The MTM Savannah oil and chemical tanker, left, and other cargo vessels wait to enter the Suez Canal in Suez, Egypt, in this file photograph. Picture: BLOOMBERG/ISLAM SAFWAT
The MTM Savannah oil and chemical tanker, left, and other cargo vessels wait to enter the Suez Canal in Suez, Egypt, in this file photograph.
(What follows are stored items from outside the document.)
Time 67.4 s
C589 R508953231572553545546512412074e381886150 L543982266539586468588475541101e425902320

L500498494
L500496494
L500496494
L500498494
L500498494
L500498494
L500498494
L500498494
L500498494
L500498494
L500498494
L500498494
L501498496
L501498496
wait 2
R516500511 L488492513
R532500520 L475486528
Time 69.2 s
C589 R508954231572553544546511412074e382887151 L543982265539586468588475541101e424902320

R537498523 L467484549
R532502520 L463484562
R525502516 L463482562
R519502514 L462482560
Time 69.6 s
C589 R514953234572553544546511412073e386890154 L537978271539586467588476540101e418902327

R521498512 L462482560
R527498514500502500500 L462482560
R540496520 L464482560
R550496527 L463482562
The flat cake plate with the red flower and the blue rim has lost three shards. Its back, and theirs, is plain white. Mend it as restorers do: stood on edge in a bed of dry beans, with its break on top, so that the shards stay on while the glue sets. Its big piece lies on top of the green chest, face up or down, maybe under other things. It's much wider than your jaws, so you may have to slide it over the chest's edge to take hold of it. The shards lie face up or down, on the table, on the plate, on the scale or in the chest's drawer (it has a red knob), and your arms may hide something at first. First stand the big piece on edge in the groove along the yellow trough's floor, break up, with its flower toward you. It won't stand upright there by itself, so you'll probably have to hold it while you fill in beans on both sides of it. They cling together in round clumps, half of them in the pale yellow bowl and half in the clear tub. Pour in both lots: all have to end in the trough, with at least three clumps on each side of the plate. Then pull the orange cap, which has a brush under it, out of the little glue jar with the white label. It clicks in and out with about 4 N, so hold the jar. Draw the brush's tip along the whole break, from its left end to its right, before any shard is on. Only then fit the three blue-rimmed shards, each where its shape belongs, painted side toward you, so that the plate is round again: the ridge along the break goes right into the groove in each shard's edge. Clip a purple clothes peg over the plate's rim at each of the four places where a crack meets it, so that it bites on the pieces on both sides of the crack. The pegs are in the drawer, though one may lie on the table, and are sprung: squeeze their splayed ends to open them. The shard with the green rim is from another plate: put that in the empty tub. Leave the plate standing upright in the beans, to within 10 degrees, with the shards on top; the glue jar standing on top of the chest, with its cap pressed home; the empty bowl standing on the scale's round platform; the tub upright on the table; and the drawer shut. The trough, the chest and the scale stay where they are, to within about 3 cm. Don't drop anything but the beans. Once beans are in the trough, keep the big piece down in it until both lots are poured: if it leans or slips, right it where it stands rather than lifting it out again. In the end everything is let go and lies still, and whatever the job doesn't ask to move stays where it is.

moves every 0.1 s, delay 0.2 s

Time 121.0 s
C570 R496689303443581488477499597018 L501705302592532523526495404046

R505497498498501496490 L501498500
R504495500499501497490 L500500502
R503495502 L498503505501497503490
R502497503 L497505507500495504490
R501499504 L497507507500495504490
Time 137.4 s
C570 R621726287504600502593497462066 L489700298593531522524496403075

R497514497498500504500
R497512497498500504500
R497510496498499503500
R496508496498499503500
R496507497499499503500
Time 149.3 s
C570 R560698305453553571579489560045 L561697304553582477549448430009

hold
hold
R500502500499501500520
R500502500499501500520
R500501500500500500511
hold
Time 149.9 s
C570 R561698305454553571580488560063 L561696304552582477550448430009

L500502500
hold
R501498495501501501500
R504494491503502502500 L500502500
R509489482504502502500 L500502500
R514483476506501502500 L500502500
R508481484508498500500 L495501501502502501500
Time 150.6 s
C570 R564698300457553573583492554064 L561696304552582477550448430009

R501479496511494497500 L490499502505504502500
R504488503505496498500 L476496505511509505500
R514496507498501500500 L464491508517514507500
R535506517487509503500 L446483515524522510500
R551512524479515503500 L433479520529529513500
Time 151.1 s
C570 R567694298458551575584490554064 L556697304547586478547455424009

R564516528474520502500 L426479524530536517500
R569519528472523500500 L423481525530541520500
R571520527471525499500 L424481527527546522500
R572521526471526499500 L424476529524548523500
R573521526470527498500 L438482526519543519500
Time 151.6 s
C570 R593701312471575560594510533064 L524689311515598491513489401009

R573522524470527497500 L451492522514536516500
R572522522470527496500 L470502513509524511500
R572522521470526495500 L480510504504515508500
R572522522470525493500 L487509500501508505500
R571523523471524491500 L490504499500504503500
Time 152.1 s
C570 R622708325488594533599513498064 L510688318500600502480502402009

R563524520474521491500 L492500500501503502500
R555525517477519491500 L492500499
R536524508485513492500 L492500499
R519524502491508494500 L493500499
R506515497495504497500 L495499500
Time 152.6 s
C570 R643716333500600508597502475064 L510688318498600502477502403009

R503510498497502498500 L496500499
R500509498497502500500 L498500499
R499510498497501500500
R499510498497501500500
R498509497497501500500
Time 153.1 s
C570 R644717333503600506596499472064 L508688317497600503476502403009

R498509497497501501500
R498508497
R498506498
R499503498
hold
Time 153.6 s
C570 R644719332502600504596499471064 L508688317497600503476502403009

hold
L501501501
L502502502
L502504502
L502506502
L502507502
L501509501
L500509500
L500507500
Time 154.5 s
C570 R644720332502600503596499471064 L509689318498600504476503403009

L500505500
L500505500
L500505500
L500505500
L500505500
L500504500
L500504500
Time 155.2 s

Picture: BLOOMBERG/ISLAM SAFWAT

Singapore — Crude futures slipped on Monday as concerns over slowing global growth outweighed the prospect of tightening supply after talks among key producers to raise output in coming months stalled.

Brent crude for September fell 15c, or 0.2%, to $75.40 a barrel by 6.11am while US West Texas Intermediate crude for August was at $74.44 a barrel, down 12c, or 0.2%.

The spread of coronavirus variants and unequal access to vaccines threaten the global economic recovery, finance chiefs of the G20 large economies warned on Saturday.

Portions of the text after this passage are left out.